Kalau kita tengok para pendiri bangsa
Indonesia, mereka adalah orang-orang yang gemar membaca. Bung Karno,
Bung hatta, Sutan Sjahrir mereka begitu dekat dengan buku. Kedekatan
dengan buku membuat mereka berwawasan luas dan berpikiran besar.
Kita
tidak mungkin berdiskusi tanpa membaca dulu sebelumnya. Dengan membaca
perdebatan dalam diskusi menjadi lebih bermutu dan tetap relevan dibaca.
Ada
cerita betapa dekatnya pendiri bangsa dengan buku. Bung Hatta
menjadikan buku karangannya, Alam Pikiran Yunani sebagai hadiah
pengantin untuk isterinya. Seorang penyair dari Padang pernah berkata
tentang Bung Hatta, “Dia orang besar dan hidupnya seperti buku yang tak
akan tamat dibaca.”
Untuk
mencapai tahap minat baca, orang terlebih dulu melewati tahapan
kemampuan membaca.”Sebelum minat tumbuh, kemampuan membaca dulu yang
ditumbuhkan.” Kata Ibu Oom. Karena kemampuan membaca itu bukan bawaan
sejak lahir maka harus dilatih.
Ada proses yang dilewati untuk
mewujudkan kondisi gemar membaca.
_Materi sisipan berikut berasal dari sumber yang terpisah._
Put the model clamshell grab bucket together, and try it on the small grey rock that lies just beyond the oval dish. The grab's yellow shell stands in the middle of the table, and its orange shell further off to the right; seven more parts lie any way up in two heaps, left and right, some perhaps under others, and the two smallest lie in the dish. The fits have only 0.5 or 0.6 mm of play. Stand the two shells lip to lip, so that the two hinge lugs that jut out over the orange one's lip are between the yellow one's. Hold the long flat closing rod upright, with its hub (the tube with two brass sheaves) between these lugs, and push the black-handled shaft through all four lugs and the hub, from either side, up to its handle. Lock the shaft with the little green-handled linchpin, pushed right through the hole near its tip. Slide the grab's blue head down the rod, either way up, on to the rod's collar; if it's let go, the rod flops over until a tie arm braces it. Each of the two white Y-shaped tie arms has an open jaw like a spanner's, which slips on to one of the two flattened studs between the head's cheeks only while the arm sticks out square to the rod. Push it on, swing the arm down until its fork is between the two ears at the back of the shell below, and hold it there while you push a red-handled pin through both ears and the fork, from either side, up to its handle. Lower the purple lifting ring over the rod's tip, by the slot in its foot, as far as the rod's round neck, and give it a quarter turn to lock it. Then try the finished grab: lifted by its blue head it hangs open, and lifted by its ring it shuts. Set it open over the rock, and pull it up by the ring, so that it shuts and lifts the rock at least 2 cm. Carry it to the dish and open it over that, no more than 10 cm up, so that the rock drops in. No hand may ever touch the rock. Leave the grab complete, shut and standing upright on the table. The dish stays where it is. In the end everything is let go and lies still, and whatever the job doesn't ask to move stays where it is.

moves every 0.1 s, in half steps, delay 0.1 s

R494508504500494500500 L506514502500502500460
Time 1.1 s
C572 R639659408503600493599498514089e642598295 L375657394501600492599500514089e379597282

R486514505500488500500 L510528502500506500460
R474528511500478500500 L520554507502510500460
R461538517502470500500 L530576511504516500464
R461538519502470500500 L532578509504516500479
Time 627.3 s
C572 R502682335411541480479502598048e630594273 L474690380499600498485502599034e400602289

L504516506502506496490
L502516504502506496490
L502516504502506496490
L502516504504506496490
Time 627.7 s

Proses yang dibina dari lingkungan
terkecil. Keluarga merupakan lingkungan terkecil untuk membina dan
mewujudkan gemar membaca.
“Political will (regulasi)
supaya terwujud budaya baca pun sangat penting. Pemerintah lewat
kebijakan yang dikeluarkan bisa mendorong ke arah terwujudnya budaya
baca.” Kata Oom. Upaya guna mewujudkan budaya baca pada akhirnya menjadi
tugas bersama, baik itu keluarga, lingkungan sekolah sampai pada
pemerintah.
Menurut data UNCEF, minat baca orang Indonesia
tergolong rendah. Kalau dipresentasekan ada pada 0,01 pesen. “Artinya di
Indonesia satu buku di baca oleh seribu orang.” Tambah Ibu Oom.
tampaknya ini terkait dengan kebiasaan kita yang lebih memilih ke pusat
perbelanjaan ketimbang toko buku atau perpustakaan dikala waktu
senggang.
Mengembalikan Fungsi Pepustakaan
Allah
SWT menurunkan wahyu kepada Rasulullah SAW denga ayat pertama berbunyi
“iqra”, bacalah, bacalah dengan menyebut Tuhan yang Maha Pemurah.
“Jelaslah, manusia diciptakan untuk membaca. Bukan sekedar membaca teks
tapi juga lingkungan, alam sekitar,” papar Oom.
Perkembangan
teknologi informasi dewasa ini, di satu sisi ada peluang dan juga
ancaman. Peluang untuk kita mendapatkan informasi sebanyak-banyaknya dan
seluas-luasnya. Ancaman ketika digunakan secara tidak bijak dan etis.
“Kita harus cerdas informasi juga cerdas media,” ungkap Oom.
“Itu
juga bagian dari membaca. Membaca lingkungan. Tren teknologi saat ini
kita ikuti. Tapi dalam menggunakannya kita harus bijak dan etis. Orang
yang bijak dan etis tentu akan dapat mempertanggungjawabkan apa yang
dilakukannya.”
Informasi juga bisa kita dapatkan di perpustakaan.
Melalui buku-buku yang ada di perpustakaan, menjadikan informasi
sebagai sumber kekuatan. Karena salah satu fungsi dari perustakaan
adalah sebagai fungsi informatif.
Di perpustakaan juga kita bisa
belajar. Ada pertarungan dialektika di sana. Lewat buku-buku kita
membangun karakter. Buku kerap kita anggap “tidak ramah”. Kita malas
membeli buku karena harganya kelewat mahal. Oleh sebab itu perpustakaan
menjadi solusi bagi mereka yang haus akan ilmu pengetahuan.
Sudah
saatnya kita mulai melestarikan budaya membaca. Hari ini banyak cara
dikembangkan agar membaca menjadi sesuatu yang menyenangkan. Misalnya,
lewat lagu yang membangkitkan gairah untuk membaca. Seperti yang
dilakukan Oom dan Gerakan Pemasyarakatan Minat Baca (GPMB). Mereka
merilis album yang berisi lagu-lagu untuk menumbuhkan semangat membaca.
Membaca disajikan dengan se-rekreatif mungkin dan tidak menjemukan. So, siapa lagi yang menyusul?